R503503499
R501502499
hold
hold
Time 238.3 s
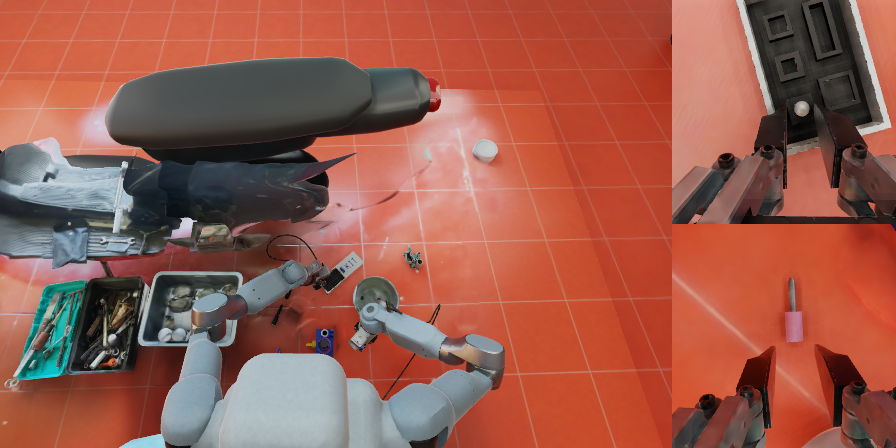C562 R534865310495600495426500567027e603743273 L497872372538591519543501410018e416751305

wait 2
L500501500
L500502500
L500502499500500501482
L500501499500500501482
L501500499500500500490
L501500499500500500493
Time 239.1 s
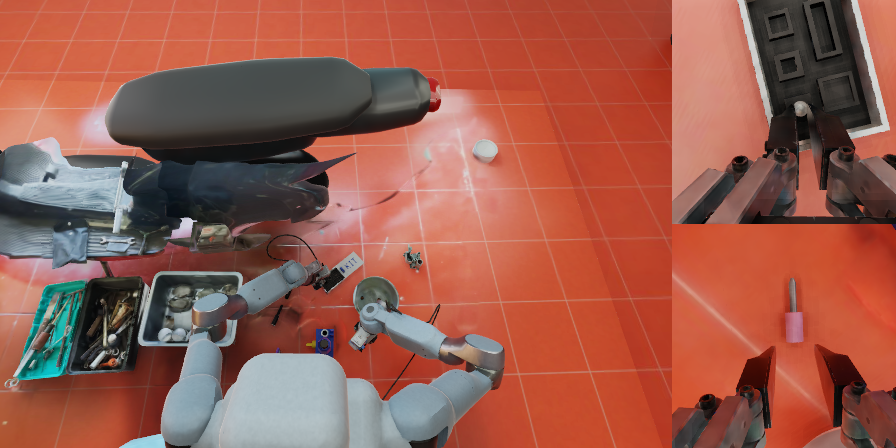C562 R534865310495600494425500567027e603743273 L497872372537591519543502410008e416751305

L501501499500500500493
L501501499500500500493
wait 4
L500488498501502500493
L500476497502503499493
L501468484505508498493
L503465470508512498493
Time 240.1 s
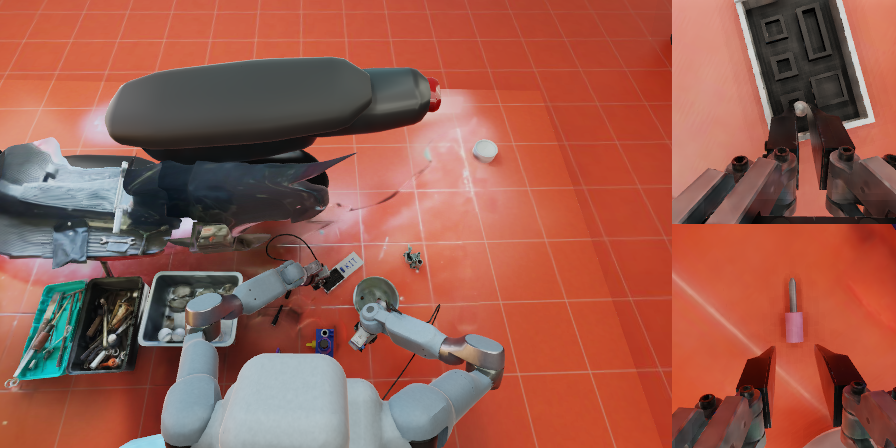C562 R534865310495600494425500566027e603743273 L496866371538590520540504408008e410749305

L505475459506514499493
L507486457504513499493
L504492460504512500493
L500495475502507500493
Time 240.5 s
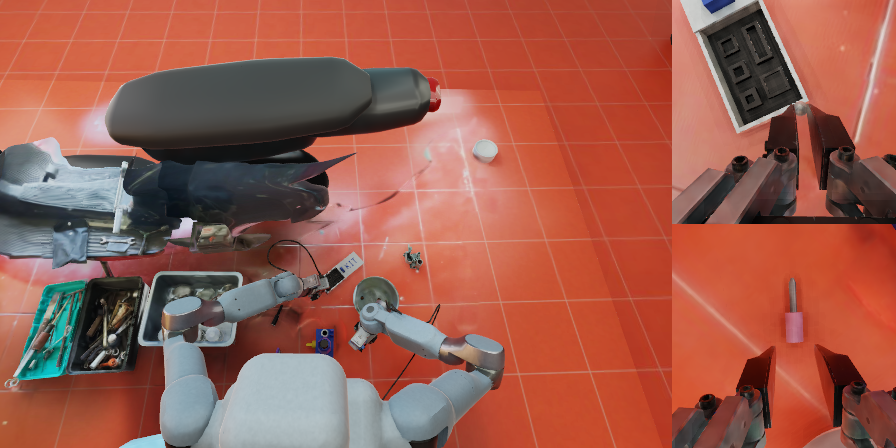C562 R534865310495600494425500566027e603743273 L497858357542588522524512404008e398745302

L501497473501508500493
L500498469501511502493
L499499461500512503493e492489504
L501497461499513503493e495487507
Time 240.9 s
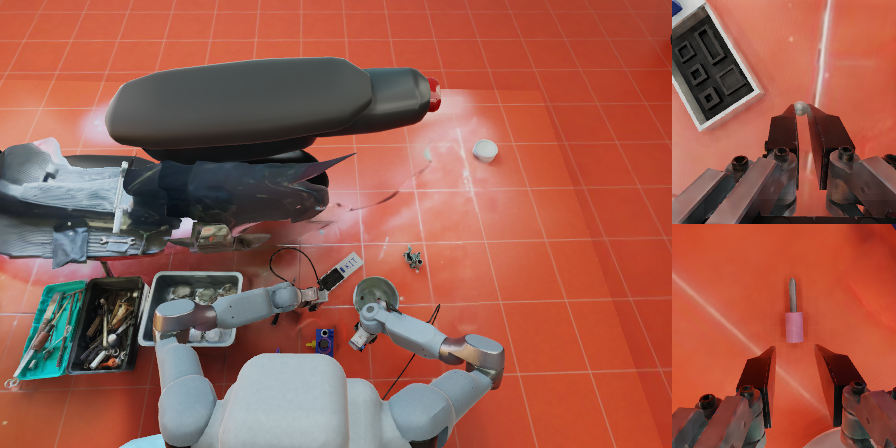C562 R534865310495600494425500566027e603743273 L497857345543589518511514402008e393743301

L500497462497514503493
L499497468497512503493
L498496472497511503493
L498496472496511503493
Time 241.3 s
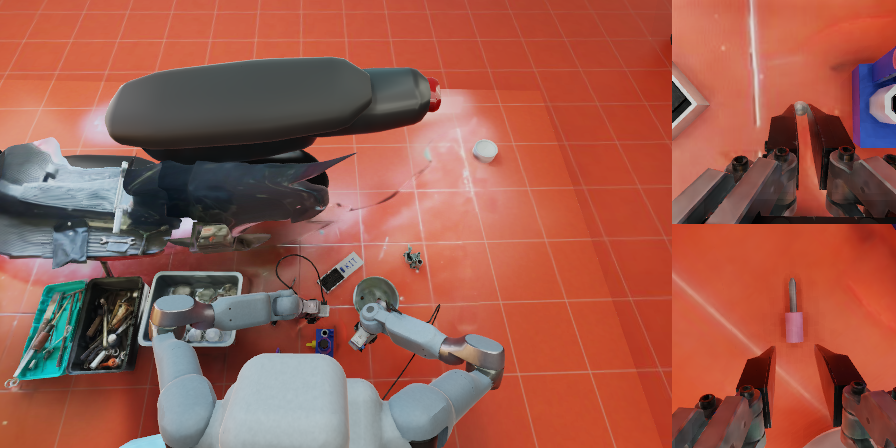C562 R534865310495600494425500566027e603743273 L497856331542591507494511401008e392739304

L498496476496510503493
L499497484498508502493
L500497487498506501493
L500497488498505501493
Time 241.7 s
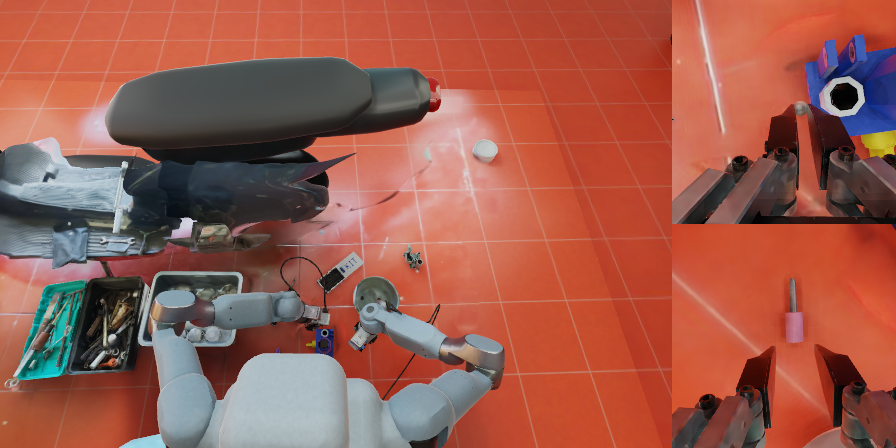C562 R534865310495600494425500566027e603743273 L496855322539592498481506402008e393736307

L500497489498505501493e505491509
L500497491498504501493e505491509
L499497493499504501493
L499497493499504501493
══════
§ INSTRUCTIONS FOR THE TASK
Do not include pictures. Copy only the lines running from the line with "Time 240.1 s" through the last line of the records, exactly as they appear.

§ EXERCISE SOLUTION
Time 240.1 s
C562 R534865310495600494425500566027e603743273 L496866371538590520540504408008e410749305

L505475459506514499493
L507486457504513499493
L504492460504512500493
L500495475502507500493
Time 240.5 s
C562 R534865310495600494425500566027e603743273 L497858357542588522524512404008e398745302

L501497473501508500493
L500498469501511502493
L499499461500512503493e492489504
L501497461499513503493e495487507
Time 240.9 s
C562 R534865310495600494425500566027e603743273 L497857345543589518511514402008e393743301

L500497462497514503493
L499497468497512503493
L498496472497511503493
L498496472496511503493
Time 241.3 s
C562 R534865310495600494425500566027e603743273 L497856331542591507494511401008e392739304

L498496476496510503493
L499497484498508502493
L500497487498506501493
L500497488498505501493
Time 241.7 s
C562 R534865310495600494425500566027e603743273 L496855322539592498481506402008e393736307

L500497489498505501493e505491509
L500497491498504501493e505491509
L499497493499504501493
L499497493499504501493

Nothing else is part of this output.